Note:  Other Direct Costs (ODCs) for services may be included in eBuy quotes as either open market items or Order Level Materials (OLMs).  See the last section below for more information. 

 

What is eBuy?

GSA’s eBuy is a Request for Quote (RFQ)/Request for Information (RFI) system that lets government buyers request information, find sources, and request and receive quotes from GSA contractors who have been awarded a Multiple Award Schedule (MAS) contract.  eBuy is a powerful and intuitive acquisition tool used by thousands of US federal agencies and military services worldwide to achieve required competition, best pricing, and value. eBuy saves the federal buyer time and money, while keeping the buy Federal Acquisition Regulation (FAR) compliant.

What products and services may be quoted through eBuy?
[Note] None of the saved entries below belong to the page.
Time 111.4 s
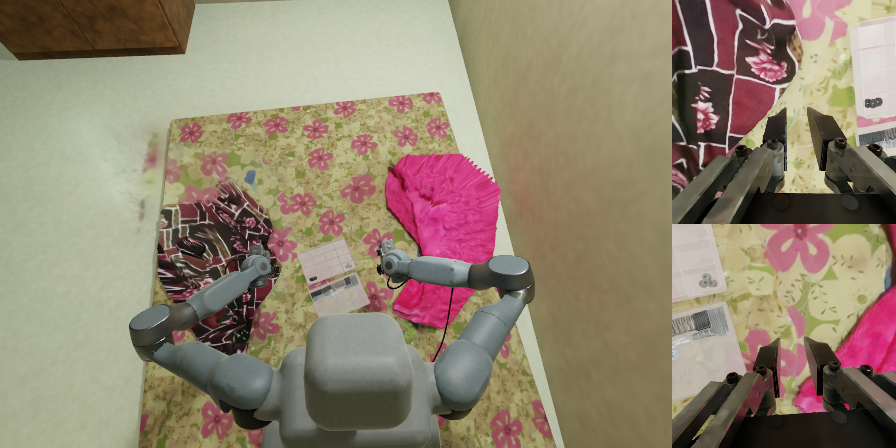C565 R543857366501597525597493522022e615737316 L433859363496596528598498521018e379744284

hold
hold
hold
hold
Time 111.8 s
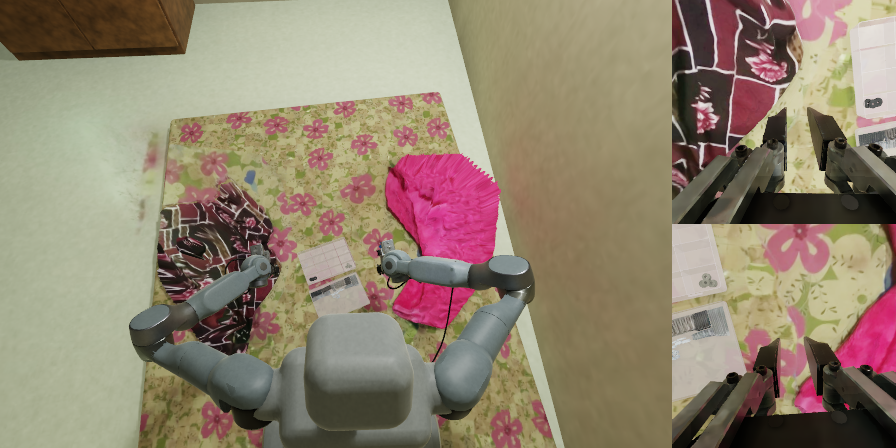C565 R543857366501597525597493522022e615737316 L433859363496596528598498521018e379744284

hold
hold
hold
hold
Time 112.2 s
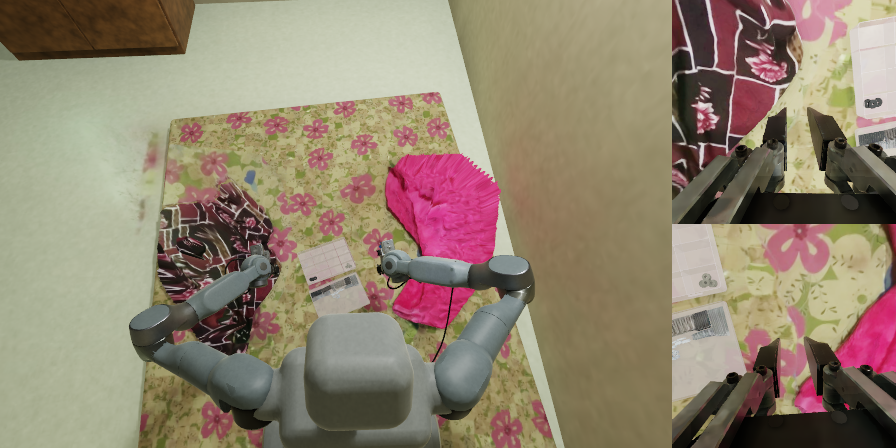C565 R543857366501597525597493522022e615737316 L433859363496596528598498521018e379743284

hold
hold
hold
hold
The purpose of the eBuy system is for quoting GSA contract items, therefore it is imperative for GSA contractors who respond to Requests for Quote (RFQs) through eBuy to quote only Schedule contract items.  Contractors should not quote prices for any products or services that have not been awarded on their MAS contract; such items are commonly referred to as “open market items.”  

Even though eBuy has a warning to contractors preparing quote responses stating that it is for Schedule quotes only and not for open market or other contract vehicle quotes, there is a systemic problem with contractors quoting open market items when they do not have the required items on their Schedule contract.  

For example, an ordering activity may post an RFQ for an Office Machine Model 999 and a contractor who does not have that item on their Schedule contract submits a quote anyway. This violates FAR 8.404(a), which prohibits seeking competition outside of the Schedules program.  In this example, the ordering activity would be ordering an item not on Schedule, without properly competing the item under open market procedures, in accordance with (IAW) FAR 8.402(f).  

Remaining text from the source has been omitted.